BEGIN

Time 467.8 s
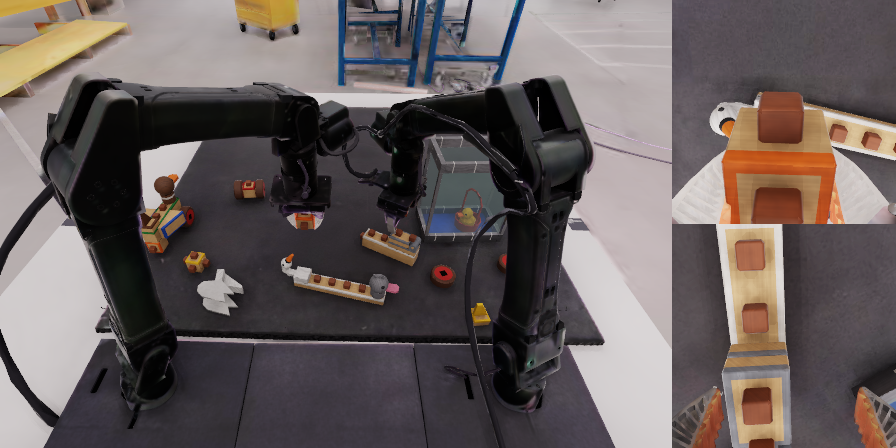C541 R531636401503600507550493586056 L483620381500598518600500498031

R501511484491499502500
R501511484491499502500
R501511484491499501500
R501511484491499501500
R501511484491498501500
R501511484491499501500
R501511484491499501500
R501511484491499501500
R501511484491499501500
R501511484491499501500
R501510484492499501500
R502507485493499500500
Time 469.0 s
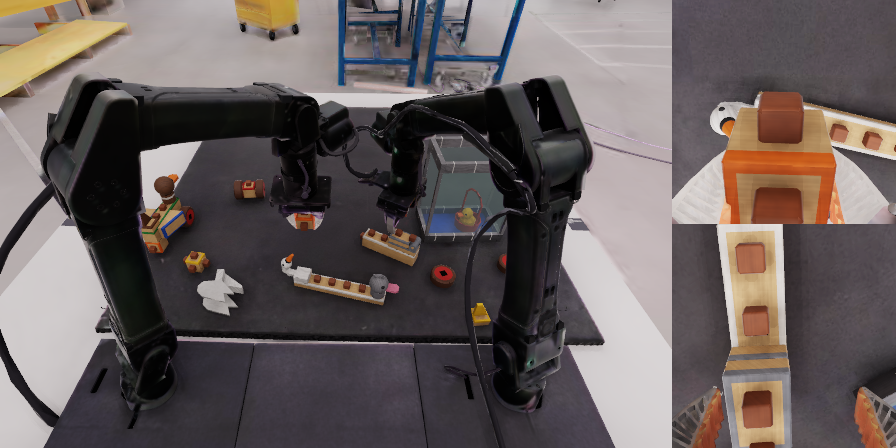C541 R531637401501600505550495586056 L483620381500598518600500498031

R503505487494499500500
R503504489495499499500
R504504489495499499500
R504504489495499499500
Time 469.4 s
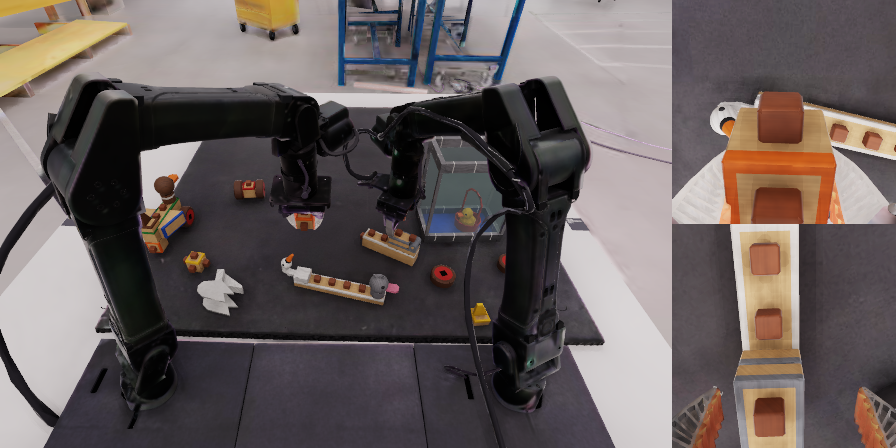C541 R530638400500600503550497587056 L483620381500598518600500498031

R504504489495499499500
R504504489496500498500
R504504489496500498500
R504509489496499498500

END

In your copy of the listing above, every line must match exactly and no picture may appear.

Time 467.8 s
C541 R531636401503600507550493586056 L483620381500598518600500498031

R501511484491499502500
R501511484491499502500
R501511484491499501500
R501511484491499501500
R501511484491498501500
R501511484491499501500
R501511484491499501500
R501511484491499501500
R501511484491499501500
R501511484491499501500
R501510484492499501500
R502507485493499500500
Time 469.0 s
C541 R531637401501600505550495586056 L483620381500598518600500498031

R503505487494499500500
R503504489495499499500
R504504489495499499500
R504504489495499499500
Time 469.4 s
C541 R530638400500600503550497587056 L483620381500598518600500498031

R504504489495499499500
R504504489496500498500
R504504489496500498500
R504509489496499498500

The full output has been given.